I joke that, had I been born during the Stone Age, I’d have lived a very short life, because my eye-sight is so bad I wouldn’t even see the saber-tooth until my head was in its mouth. Vision is the dominant sense upon which human lives have depended for millennia. It should rationally elicit strong brain signals, which, by their nature, use pleasure to get their point across. Furthermore, visual signals affect the very architecture of the brain, if for no other reason than to ensure that we learn from experience.
Recent brain imaging studies have revealed significant changes in the brain structure and activity of frequent ‘gamers’. In particular, brain areas associated with reward processing are larger in gamers. Likewise, prolonged screen time has been linked to psychological problems, including emotional distress, anxiety and depression – all symptoms of addiction.
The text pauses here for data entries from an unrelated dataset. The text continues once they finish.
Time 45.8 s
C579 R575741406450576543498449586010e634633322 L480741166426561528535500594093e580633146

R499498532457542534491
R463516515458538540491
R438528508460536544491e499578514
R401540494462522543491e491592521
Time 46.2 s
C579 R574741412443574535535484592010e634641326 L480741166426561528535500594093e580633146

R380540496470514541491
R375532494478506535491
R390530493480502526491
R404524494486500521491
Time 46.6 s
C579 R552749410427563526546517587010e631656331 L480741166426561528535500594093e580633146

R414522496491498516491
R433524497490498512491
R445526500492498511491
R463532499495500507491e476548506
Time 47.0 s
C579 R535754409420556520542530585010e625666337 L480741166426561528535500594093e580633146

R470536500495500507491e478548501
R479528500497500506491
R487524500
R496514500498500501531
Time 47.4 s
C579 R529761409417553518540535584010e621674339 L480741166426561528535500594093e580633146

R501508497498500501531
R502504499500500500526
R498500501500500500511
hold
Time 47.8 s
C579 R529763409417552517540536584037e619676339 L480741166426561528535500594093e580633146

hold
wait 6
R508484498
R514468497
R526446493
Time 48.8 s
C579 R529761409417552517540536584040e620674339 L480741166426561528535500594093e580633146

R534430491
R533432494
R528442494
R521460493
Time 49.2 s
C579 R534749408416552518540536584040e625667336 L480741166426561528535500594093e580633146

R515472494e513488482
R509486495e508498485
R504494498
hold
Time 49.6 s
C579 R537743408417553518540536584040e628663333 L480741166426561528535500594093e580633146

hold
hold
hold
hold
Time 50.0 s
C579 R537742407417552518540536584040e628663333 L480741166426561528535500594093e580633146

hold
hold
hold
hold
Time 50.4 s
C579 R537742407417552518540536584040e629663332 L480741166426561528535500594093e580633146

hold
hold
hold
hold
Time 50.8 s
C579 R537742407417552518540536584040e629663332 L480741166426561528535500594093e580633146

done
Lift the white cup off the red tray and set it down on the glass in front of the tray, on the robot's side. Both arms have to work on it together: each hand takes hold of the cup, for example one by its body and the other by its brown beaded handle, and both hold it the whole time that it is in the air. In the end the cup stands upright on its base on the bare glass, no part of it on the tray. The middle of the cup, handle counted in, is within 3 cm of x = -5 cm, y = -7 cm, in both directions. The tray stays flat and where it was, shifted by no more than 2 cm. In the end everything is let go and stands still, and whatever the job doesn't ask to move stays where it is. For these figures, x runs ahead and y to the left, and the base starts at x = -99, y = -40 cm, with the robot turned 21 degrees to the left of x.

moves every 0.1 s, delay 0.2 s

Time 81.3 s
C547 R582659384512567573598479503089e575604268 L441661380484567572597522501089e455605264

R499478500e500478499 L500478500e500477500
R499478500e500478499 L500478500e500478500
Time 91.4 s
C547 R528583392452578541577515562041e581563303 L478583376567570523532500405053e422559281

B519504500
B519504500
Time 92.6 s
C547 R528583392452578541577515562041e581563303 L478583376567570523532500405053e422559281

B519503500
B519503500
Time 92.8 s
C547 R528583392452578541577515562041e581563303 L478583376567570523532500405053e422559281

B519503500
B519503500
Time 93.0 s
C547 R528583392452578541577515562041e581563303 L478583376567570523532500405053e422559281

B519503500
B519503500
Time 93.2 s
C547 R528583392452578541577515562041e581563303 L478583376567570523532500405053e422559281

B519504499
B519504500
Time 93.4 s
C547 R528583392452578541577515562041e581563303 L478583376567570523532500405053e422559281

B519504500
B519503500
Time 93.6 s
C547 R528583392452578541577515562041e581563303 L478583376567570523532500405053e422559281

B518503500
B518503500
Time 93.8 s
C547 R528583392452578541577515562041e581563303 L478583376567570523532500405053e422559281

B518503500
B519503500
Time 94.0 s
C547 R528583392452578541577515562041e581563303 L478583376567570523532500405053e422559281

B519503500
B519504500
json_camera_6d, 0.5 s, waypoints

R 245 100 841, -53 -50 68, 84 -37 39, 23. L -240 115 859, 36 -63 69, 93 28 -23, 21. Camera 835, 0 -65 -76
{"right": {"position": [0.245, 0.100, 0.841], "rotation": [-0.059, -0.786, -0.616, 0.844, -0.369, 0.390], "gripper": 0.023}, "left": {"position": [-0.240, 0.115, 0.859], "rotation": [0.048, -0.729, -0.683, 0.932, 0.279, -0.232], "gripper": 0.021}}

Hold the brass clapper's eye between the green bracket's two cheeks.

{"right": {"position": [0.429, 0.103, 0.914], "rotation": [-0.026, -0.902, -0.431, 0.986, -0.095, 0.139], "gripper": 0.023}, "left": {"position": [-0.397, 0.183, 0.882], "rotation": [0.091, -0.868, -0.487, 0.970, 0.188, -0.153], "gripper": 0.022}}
In May 2013, the American Psychiatric Association added "Internet Gaming Disorder” to the Diagnostic and Statistical Manual of Mental Disorders, likening it to compulsive gambling and impulse control disorder. The most severe cases are associated with “Massively multiplayer online role-playing games” (MMORPGs), which have the two-fold effects of dynamic visual stimuli as well as the positive rewards of establishing new social relationships.
Diagnoses have been devised for just about everything these days, but this addiction is real and, at worst, causes sociopathic behavior. A couple years ago, the parents of one of my son’s classmates made the difficult decision to send their son, who had been diagnosed with this disorder, to a distant residential treatment facility when he became increasingly moody, aggressive and difficult to reason with. He is definitely not alone.
Even if he grew up in a hut in the jungle, my third child would likely have trouble controlling his emotions. But lately I wonder how much of what unsettles him is attributed to neuro-visual overstimulation. I have determined to restrict his exposure moving forward. It won’t be easy, with him talking incessantly about Wii Obstacle Course and asking to play ‘Dog Fight’ every 5 minutes, but his brain may very well depend on it.